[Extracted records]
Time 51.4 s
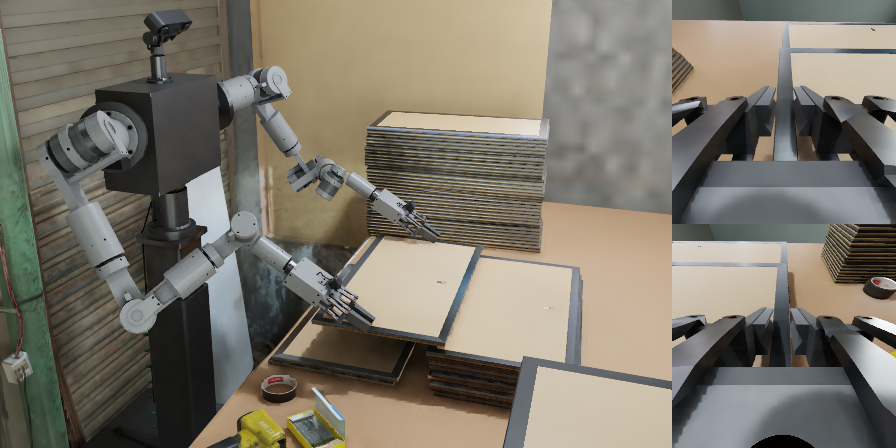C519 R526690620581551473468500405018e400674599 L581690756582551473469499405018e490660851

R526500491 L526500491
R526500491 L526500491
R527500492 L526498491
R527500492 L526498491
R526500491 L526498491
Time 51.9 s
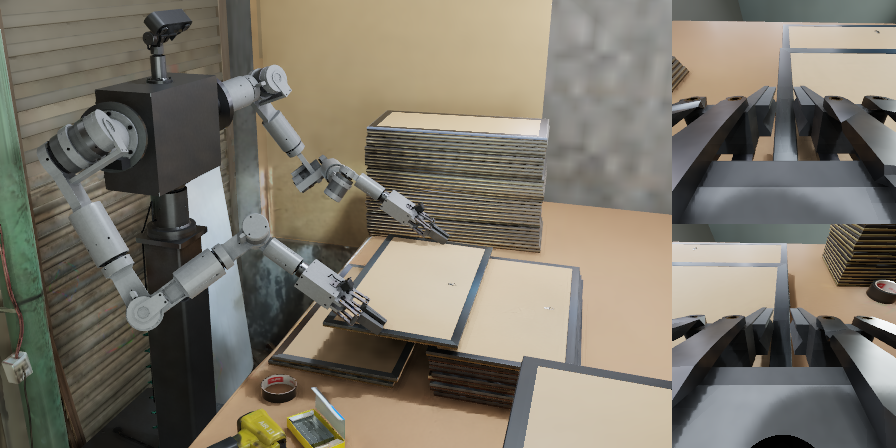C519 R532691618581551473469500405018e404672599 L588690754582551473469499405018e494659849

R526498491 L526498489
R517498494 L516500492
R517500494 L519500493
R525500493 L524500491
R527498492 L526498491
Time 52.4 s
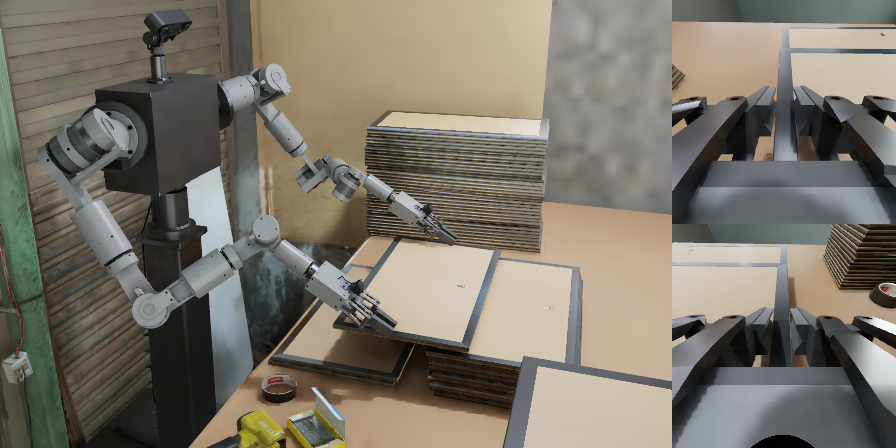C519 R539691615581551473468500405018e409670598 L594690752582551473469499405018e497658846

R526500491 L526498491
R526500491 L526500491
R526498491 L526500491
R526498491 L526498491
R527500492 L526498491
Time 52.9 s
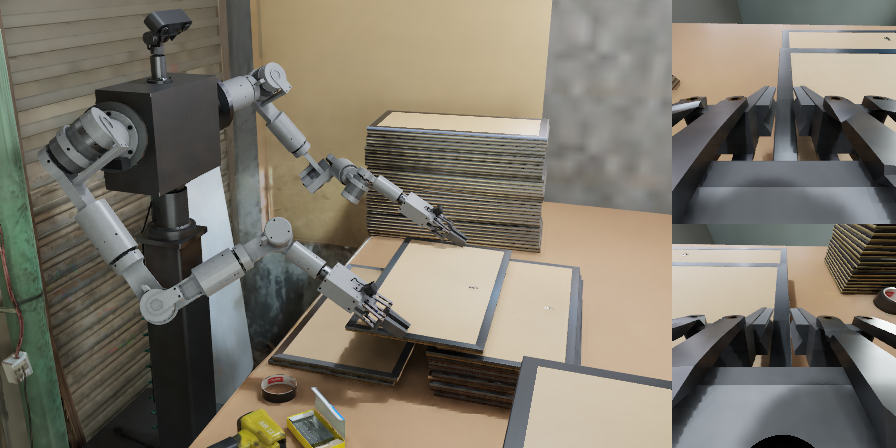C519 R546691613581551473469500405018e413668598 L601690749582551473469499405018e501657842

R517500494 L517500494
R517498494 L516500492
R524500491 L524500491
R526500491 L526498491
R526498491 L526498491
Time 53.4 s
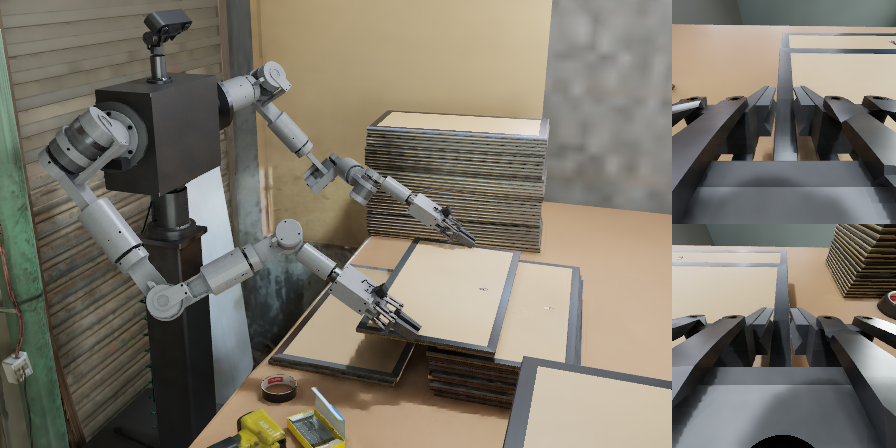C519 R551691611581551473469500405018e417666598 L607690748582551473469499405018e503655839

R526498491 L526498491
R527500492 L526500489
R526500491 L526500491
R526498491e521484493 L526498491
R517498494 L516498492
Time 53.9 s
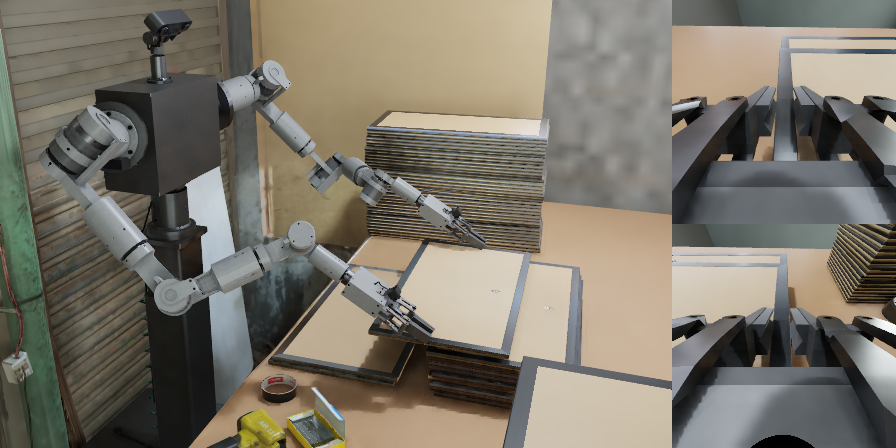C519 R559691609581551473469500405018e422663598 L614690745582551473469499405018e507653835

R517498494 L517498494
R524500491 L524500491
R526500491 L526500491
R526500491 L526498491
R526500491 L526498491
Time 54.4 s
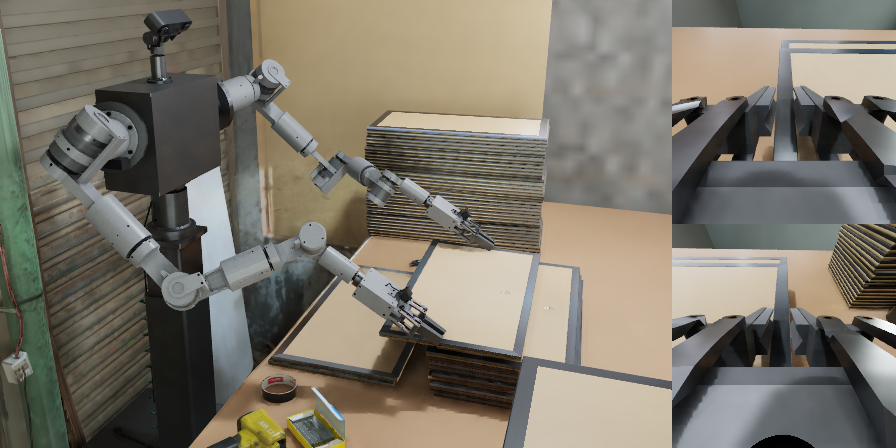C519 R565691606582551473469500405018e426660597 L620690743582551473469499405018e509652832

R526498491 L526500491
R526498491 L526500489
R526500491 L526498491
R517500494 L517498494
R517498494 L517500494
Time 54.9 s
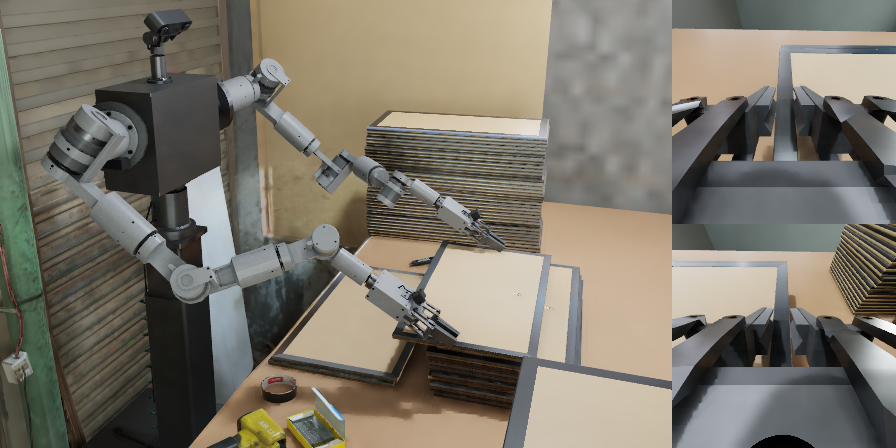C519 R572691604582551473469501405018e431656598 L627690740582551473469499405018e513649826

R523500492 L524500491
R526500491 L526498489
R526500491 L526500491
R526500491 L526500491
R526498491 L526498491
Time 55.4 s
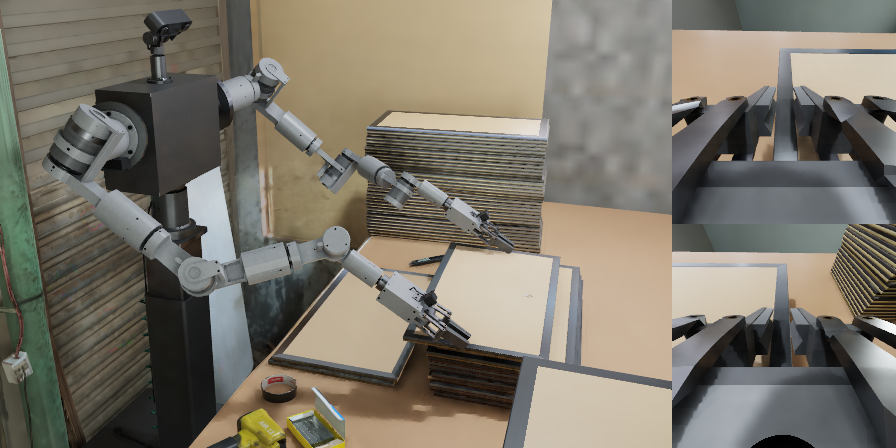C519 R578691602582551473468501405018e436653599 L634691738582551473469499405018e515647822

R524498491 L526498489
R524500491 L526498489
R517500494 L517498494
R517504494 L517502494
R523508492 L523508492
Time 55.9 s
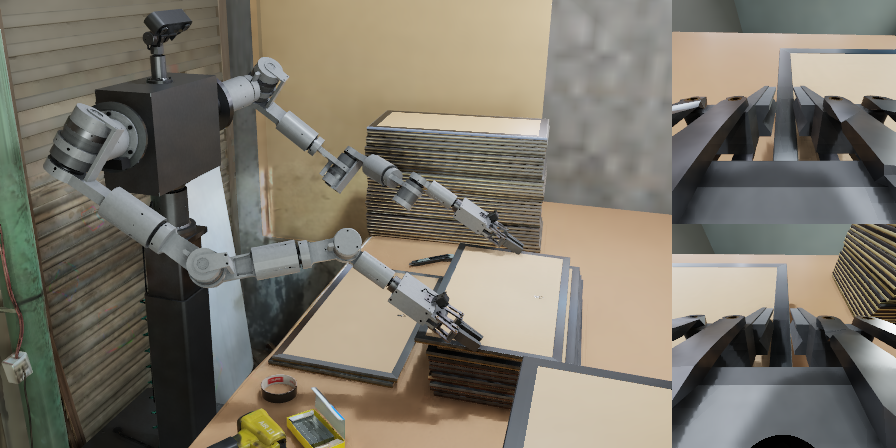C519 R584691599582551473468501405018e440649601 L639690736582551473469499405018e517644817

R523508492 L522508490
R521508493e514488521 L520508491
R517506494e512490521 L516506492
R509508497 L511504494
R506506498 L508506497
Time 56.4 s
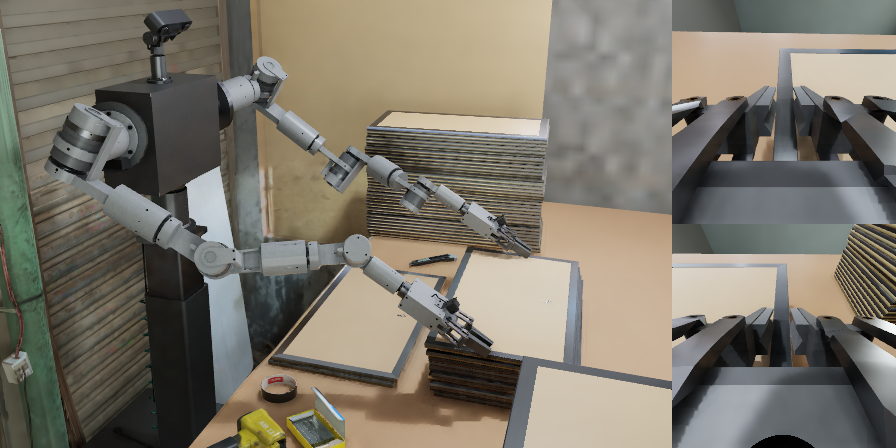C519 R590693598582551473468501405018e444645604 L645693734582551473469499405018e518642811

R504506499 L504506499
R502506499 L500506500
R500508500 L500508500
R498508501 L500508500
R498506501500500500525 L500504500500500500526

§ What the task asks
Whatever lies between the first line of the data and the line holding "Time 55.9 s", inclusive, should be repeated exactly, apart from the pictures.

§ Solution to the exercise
Time 51.4 s
C519 R526690620581551473468500405018e400674599 L581690756582551473469499405018e490660851

R526500491 L526500491
R526500491 L526500491
R527500492 L526498491
R527500492 L526498491
R526500491 L526498491
Time 51.9 s
C519 R532691618581551473469500405018e404672599 L588690754582551473469499405018e494659849

R526498491 L526498489
R517498494 L516500492
R517500494 L519500493
R525500493 L524500491
R527498492 L526498491
Time 52.4 s
C519 R539691615581551473468500405018e409670598 L594690752582551473469499405018e497658846

R526500491 L526498491
R526500491 L526500491
R526498491 L526500491
R526498491 L526498491
R527500492 L526498491
Time 52.9 s
C519 R546691613581551473469500405018e413668598 L601690749582551473469499405018e501657842

R517500494 L517500494
R517498494 L516500492
R524500491 L524500491
R526500491 L526498491
R526498491 L526498491
Time 53.4 s
C519 R551691611581551473469500405018e417666598 L607690748582551473469499405018e503655839

R526498491 L526498491
R527500492 L526500489
R526500491 L526500491
R526498491e521484493 L526498491
R517498494 L516498492
Time 53.9 s
C519 R559691609581551473469500405018e422663598 L614690745582551473469499405018e507653835

R517498494 L517498494
R524500491 L524500491
R526500491 L526500491
R526500491 L526498491
R526500491 L526498491
Time 54.4 s
C519 R565691606582551473469500405018e426660597 L620690743582551473469499405018e509652832

R526498491 L526500491
R526498491 L526500489
R526500491 L526498491
R517500494 L517498494
R517498494 L517500494
Time 54.9 s
C519 R572691604582551473469501405018e431656598 L627690740582551473469499405018e513649826

R523500492 L524500491
R526500491 L526498489
R526500491 L526500491
R526500491 L526500491
R526498491 L526498491
Time 55.4 s
C519 R578691602582551473468501405018e436653599 L634691738582551473469499405018e515647822

R524498491 L526498489
R524500491 L526498489
R517500494 L517498494
R517504494 L517502494
R523508492 L523508492
Time 55.9 s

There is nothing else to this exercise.